Subscribe to enjoy similar stories. It has been a week of unprecedented events that led to some sharp drawdown on the broader indices. As the trends began to slip, there was widespread chaos due to the complete lack of clarity.
The strong rebound in the wake of a historical global sell-off has sparked fear of the continuity of the uptrend. Both government and private banks faced a slump, and the automobile sector experienced a notable drop, severely affecting market sentiment. The small and mid-sized company indices suffered the most, falling deeper into the red and declining more rapidly than their larger counterparts.
The majority of the indices were in a sell-on rally mode led by large-scale volatility during the day, they eventually gave in to selling pressure due to various global and local factors that left investors anxious.
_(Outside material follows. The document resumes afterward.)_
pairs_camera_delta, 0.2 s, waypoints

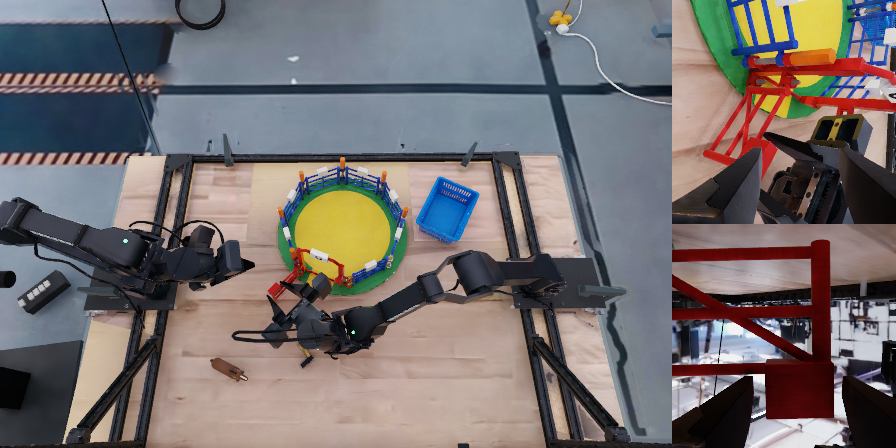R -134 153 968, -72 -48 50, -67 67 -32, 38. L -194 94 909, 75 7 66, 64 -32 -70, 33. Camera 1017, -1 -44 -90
By the end of the session, the Sensex fell by 1,235.08 points or 1.60% to settle at 75,838.36, and the Nifty dropped by 320.10 points or 1.37% to close at 23,024.65. A negative bias that is changing the trends in the market.
As we mentioned yesterday: “…The option data is hinting at 23,500, seeing some strong Call writing that is holding back the bullish exuberance….". The continued uncertainty broke the lower end of the range at 24,200, thus causing some downward reactions to unfold. With the sharp decline seen in the indices ahead of the Budget, we can conclude that the trends are going through a challenging phase.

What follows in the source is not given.